I glide ungracefully through the next hour, my hands touching places never noticed before, door frames, carved table legs, the stucco of the hall walls. I feel closer to the surface of things. After another hour I give up. Unforgivably I tell myself that a wheelchair would make this all a lot easier—a wheelchair and a bag to haul around necessary items, similar to the one the man has. He has not yet brought a coat hanger to class. During the day he is a research assistant at MIT.

The other students are a librarian, a lawyer, a waiter, a teacher, a dog walker, a housewife, and a pilot, for whom grades and graduations are irrelevant. These students have left behind the pain of first love, the agony of leaving home; they have perspective on parents, pets, hangovers, cars, losing their virginity, leaving God. Irony is a shimmering possibility.
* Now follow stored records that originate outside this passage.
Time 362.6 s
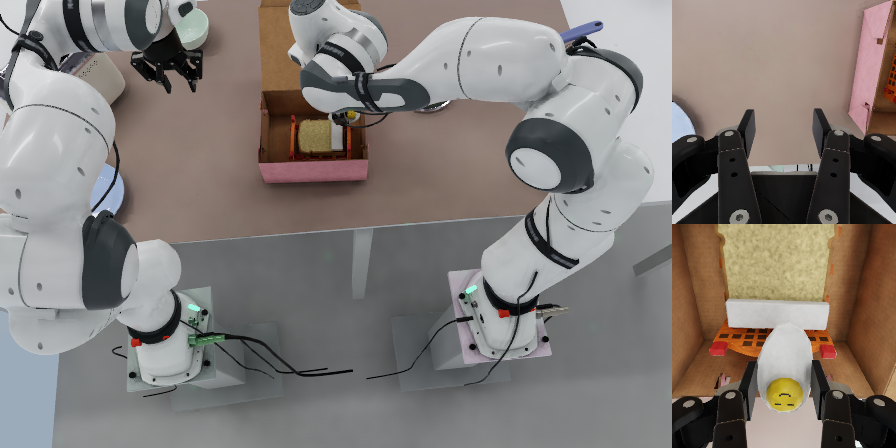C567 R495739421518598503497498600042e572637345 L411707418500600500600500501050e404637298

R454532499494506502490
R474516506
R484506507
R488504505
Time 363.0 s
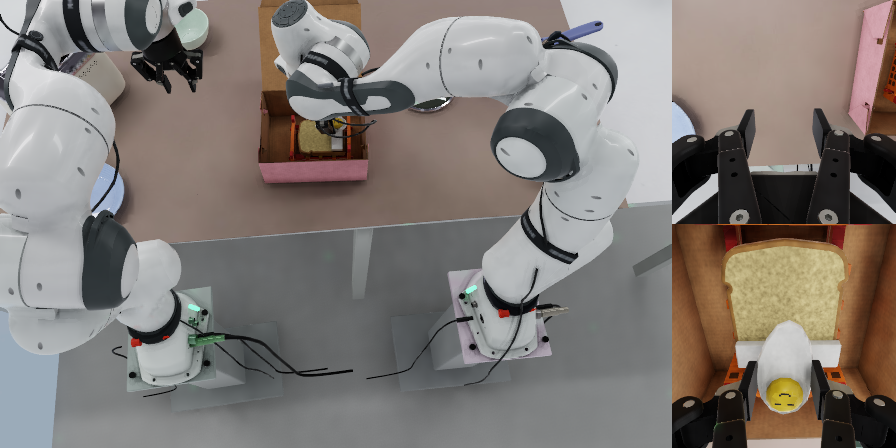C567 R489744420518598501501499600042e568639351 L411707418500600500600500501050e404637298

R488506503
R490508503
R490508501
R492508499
I couldn’t return to teaching undergraduates, encountering again their preoccupation with explicit sex, with drugs whose names I suspect they are misspelling. Their stories are all hot encounter and easy exits. Here, around this table, my students are aware that exits require more than an open door or someone yelling to the flat undescribed back of a character a final sentence holding variations of the word “fuck.” Their narrative sometimes exhibits a wisdom I’ll never attain. They are all in or have moved through situations longer than a year or a semester. Their feet recognize a quicksand the young mistake for music.
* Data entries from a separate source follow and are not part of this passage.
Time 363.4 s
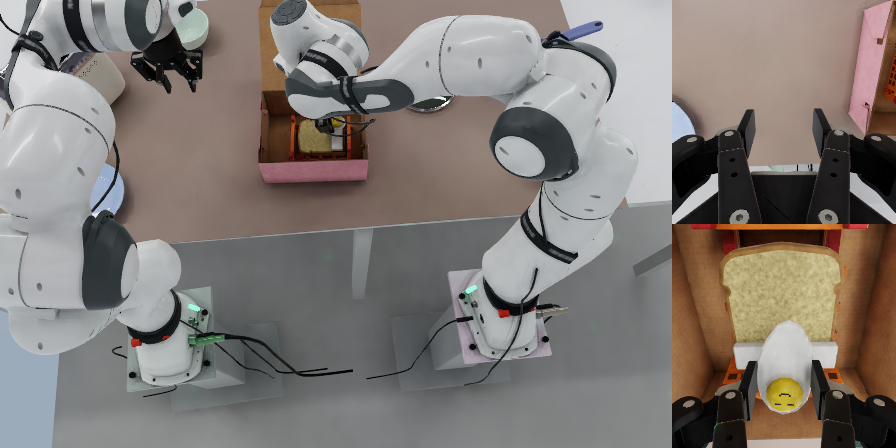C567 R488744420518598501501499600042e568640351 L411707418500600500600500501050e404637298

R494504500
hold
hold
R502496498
The man in the wheelchair is in up to his waist, but his arms are strong, and the wheels are oars he uses well. The characters in his stories all walk, drive cars or trucks, straddle chairs and horses, make love with no accommodations for useless legs or an unresponsive pelvis. Last week he read a story about a man whose wife leaves him for her lover, his old college roommate. He knows they have headed to the desert. The man is in agony over his wife’s departure, his friend’s betrayal. He abandons his job, lives on Campbell’s soup, and wanders from bar to bar looking for answers. Somehow he presumes his wife’s return as from a short trip; his grief lacks the finality of mourning. An old friend sympathizes, but the narrator is too distraught to trust him. One day he finds himself outside the Center for Psychic Research (he lives in Los Angeles). Inside, the place is busier than people whose fingers are taking the pulse of the future should be. He is given an appointment with a sour woman who listens to his story as if she were expecting it. Then she suggests he follow his wife and her lover; she describes the advantages of astral travel. Unnerved, he flees back to the bar where he ridicules the woman’s advice to a fat bartender sadly cynical about all women. The story ends when the narrator goes home and waits for his wife’s return.
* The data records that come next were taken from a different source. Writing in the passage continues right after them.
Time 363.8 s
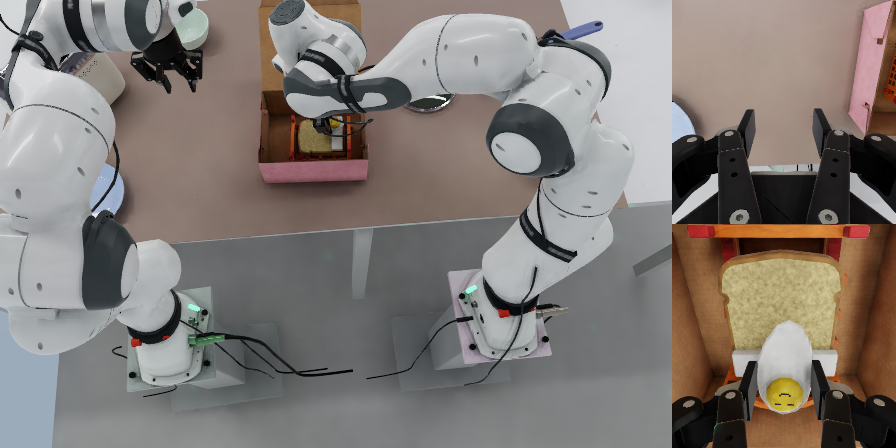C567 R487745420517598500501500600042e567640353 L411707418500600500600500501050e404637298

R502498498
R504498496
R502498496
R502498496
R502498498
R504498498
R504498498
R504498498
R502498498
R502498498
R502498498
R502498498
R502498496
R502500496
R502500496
No one in the class has heard of astral travel so they don’t question the narrator’s response to the old woman. Several people suggest the story needs the wife’s return. Another student says the worse betrayal was by the friend, that it is their story. We discuss “what is at stake.”

Later, at home, I write comments on stories read that day. But first I look up astral travel. Astral Projection. I read about West Indian charm songs, yoga breathing exercises. Of the safety in the invisible elastic cord that extends from the forehead of the physical body to the back of the head of the astral body. Distances and geography are nothing. I recall earlier class discussion around that table, his silent chair. I give him different advice, I write:

This story needs a leap of faith, a confrontation. Forget cars and trucks; motorcycles are dangerous. Omit the last bar scene and have him listen to the wise, not sour, woman. Give him topographical maps, books about desert birds, a need for the sweeping beauty of sand. Then lift him to the desert, over the mountains to the clear dry air to float on the heat of the day—his eyes the eyes of an eagle—to sink with the cool dark nights. Then see what happens. You must convince the reader this is possible. You must believe and take us all there. I for one am prepared to travel.